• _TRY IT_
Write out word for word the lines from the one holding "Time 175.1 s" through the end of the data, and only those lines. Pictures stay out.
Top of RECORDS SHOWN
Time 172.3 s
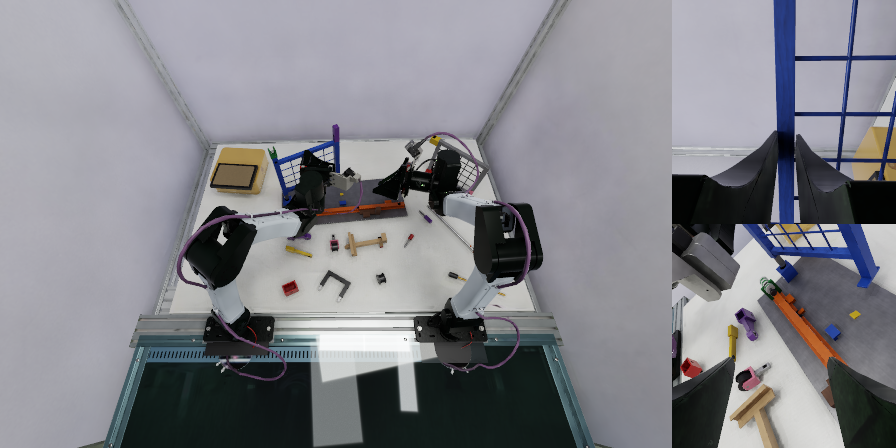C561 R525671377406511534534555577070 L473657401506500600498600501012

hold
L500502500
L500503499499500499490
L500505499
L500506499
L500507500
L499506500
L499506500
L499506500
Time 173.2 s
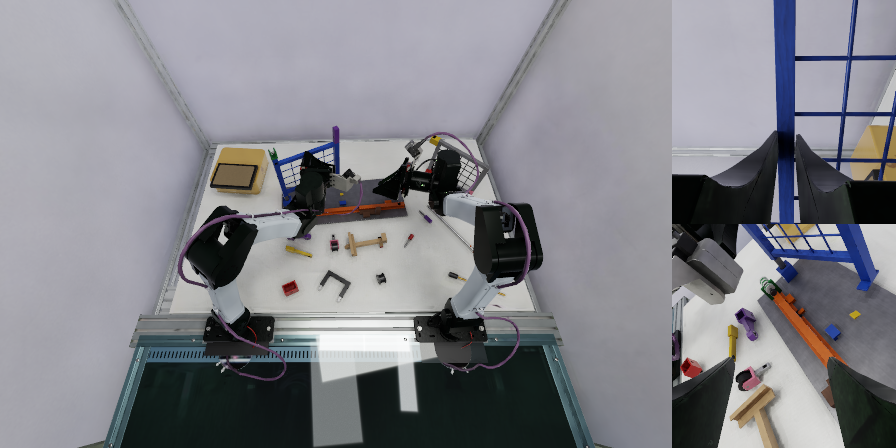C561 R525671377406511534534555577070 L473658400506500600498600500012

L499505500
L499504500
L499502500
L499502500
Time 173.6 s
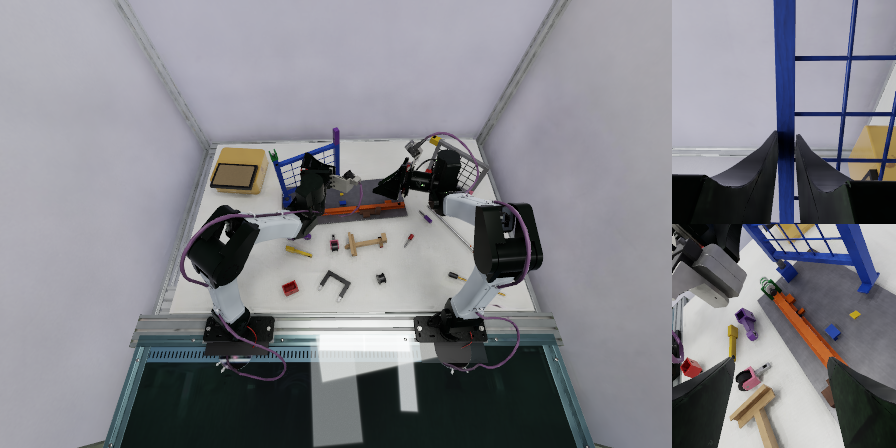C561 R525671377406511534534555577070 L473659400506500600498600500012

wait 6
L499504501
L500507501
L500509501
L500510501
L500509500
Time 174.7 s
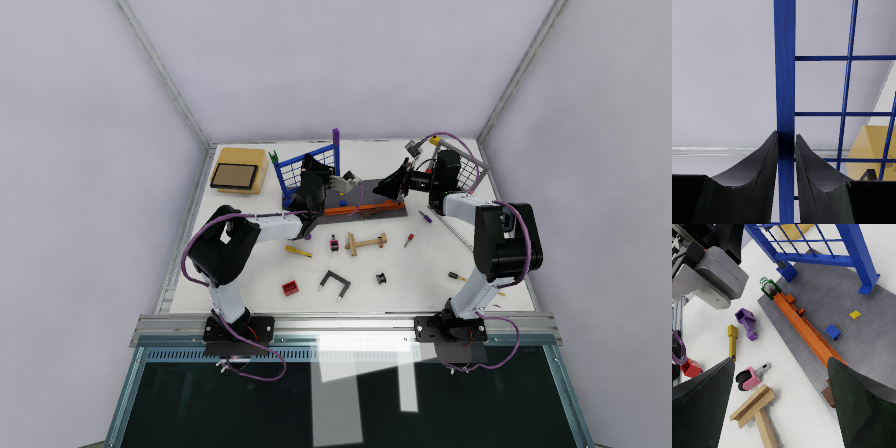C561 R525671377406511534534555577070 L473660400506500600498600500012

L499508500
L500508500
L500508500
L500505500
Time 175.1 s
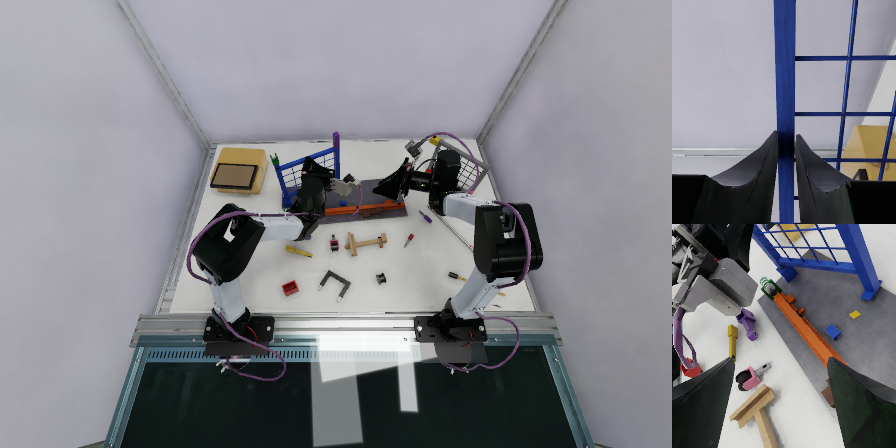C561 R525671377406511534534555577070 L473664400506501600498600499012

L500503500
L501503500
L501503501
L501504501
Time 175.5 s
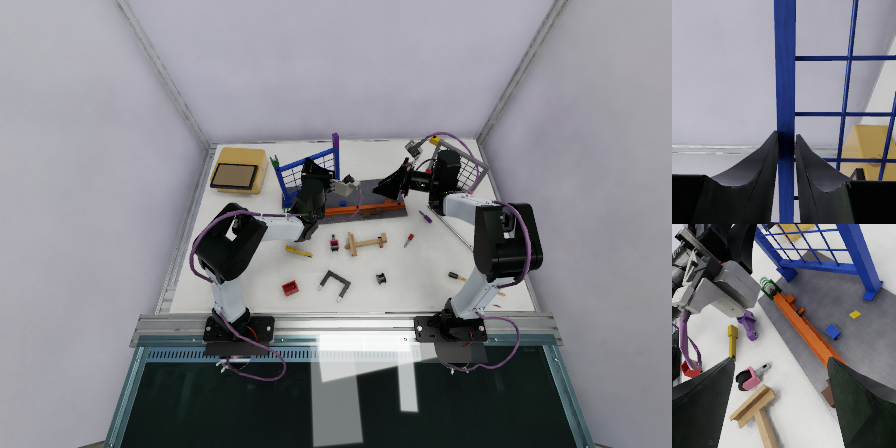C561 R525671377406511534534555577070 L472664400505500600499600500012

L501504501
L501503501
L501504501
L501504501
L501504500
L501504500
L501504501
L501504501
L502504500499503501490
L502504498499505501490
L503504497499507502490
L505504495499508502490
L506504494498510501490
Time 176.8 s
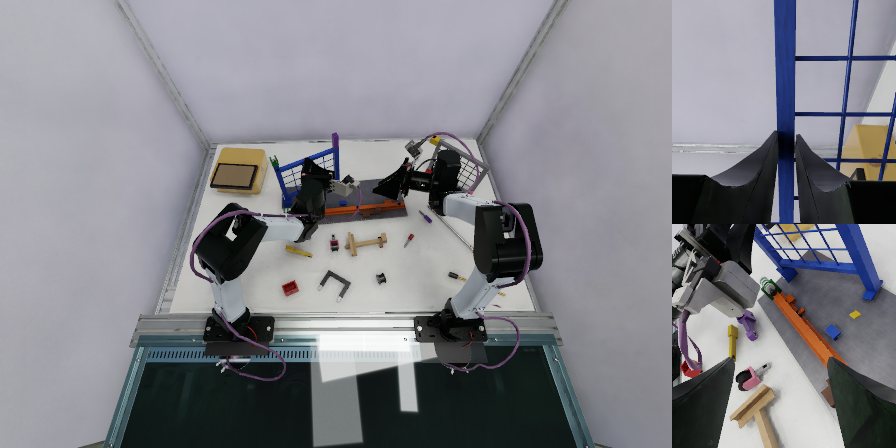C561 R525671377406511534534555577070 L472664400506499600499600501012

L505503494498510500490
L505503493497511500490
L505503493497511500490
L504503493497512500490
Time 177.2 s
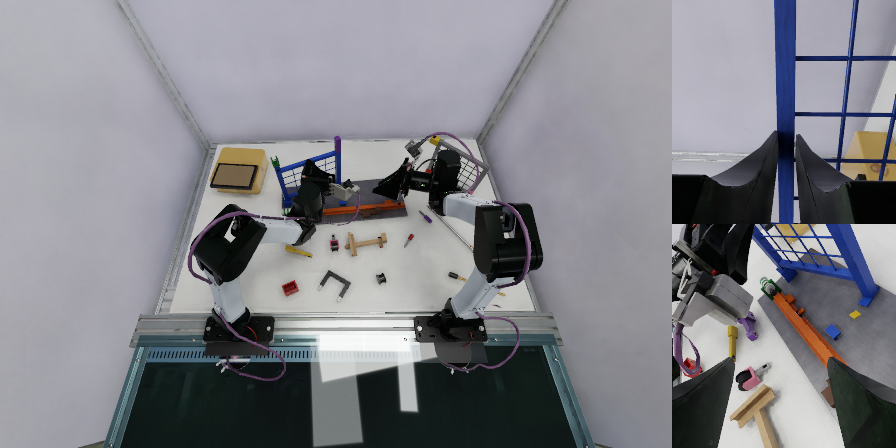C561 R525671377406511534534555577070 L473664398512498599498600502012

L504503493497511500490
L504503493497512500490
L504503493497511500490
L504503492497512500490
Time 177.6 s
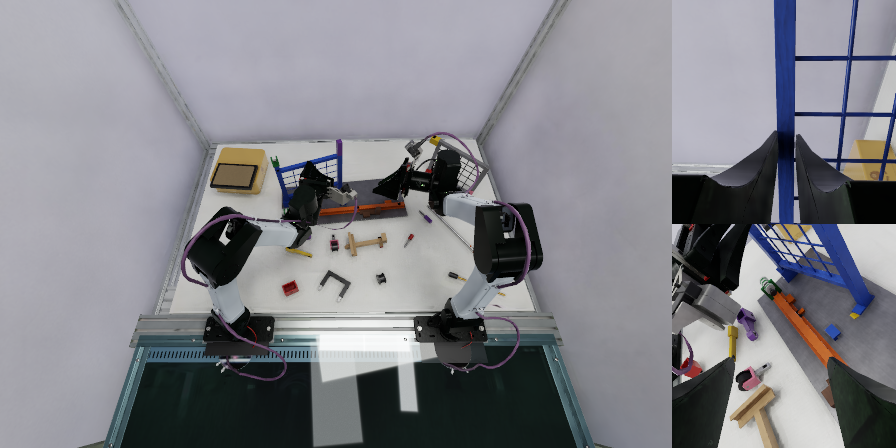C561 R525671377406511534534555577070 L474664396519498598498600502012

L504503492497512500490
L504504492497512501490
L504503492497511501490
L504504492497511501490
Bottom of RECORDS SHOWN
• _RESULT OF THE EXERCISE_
Time 175.1 s
C561 R525671377406511534534555577070 L473664400506501600498600499012

L500503500
L501503500
L501503501
L501504501
Time 175.5 s
C561 R525671377406511534534555577070 L472664400505500600499600500012

L501504501
L501503501
L501504501
L501504501
L501504500
L501504500
L501504501
L501504501
L502504500499503501490
L502504498499505501490
L503504497499507502490
L505504495499508502490
L506504494498510501490
Time 176.8 s
C561 R525671377406511534534555577070 L472664400506499600499600501012

L505503494498510500490
L505503493497511500490
L505503493497511500490
L504503493497512500490
Time 177.2 s
C561 R525671377406511534534555577070 L473664398512498599498600502012

L504503493497511500490
L504503493497512500490
L504503493497511500490
L504503492497512500490
Time 177.6 s
C561 R525671377406511534534555577070 L474664396519498598498600502012

L504503492497512500490
L504504492497512501490
L504503492497511501490
L504504492497511501490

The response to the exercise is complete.